Якоб не может с этим согласиться.
— А ваша встреча с сегуном?
— Нашу одежду вытащили из сундука, где моль ела ее сто пятьдесят лет. Хеммей вырядился в камзол с жемчужными пуговицами, мавританский жилет, шляпу со страусиными перьями и туфли с белыми пряжками, мы с ван Клифом не слишком от него отличались, так что втроем более всего напоминали три лежалых французских пирожных. Нас принесли в паланкинах к самым воротам замка, после чего мы шли три часа по коридорам, по дворам, через ворота и вестибюли, где мы обменивались любезностями с чиновниками, советниками и принцами, пока, наконец, не добрались до тронного зала. И здесь уже никто более не притворяется, будто наш визит — посольский, а не десятинедельное паломничество с тем, чтобы поцеловать им задницу. Сегун, наполовину скрытый ширмой, сидит на троне, установленном на возвышении.

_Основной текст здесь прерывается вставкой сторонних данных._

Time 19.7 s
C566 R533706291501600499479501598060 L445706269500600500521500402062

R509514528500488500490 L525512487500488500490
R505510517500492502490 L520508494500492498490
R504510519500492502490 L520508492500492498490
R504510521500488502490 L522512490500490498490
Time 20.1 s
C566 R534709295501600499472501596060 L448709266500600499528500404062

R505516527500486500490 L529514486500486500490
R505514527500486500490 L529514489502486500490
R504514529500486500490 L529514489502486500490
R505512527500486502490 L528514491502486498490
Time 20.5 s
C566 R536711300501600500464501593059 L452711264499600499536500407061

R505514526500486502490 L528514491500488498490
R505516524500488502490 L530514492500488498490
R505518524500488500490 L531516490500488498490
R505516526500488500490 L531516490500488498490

Когда глашатай возвещает: «Оранда капитан», Хеммей сгибается, как краб, в сторону сегуна, становится на колени в строго определенном месте, ему даже запрещено смотреть на священную особу, и молча ждет, пока военачальник и покоритель варваров поднимет палец. Мажордом продекламировал текст, неизменный с 1660–х годов, запрещающий нам проповедовать свою колдовскую христианскую веру, а также общаться напрямую с джонками китайцев или жителями острова Рюкю и приказывающий докладывать о любых враждебных планах против Японии, дошедших до наших ушей. Хеммей пятится назад, и ритуал заканчивается. Тем же вечером я записал в своем дневнике, что Хеммей пожаловался на резь в животе, которая перешла в дизентерийную лихорадку — признаюсь, расплывчатый диагноз — по пути домой.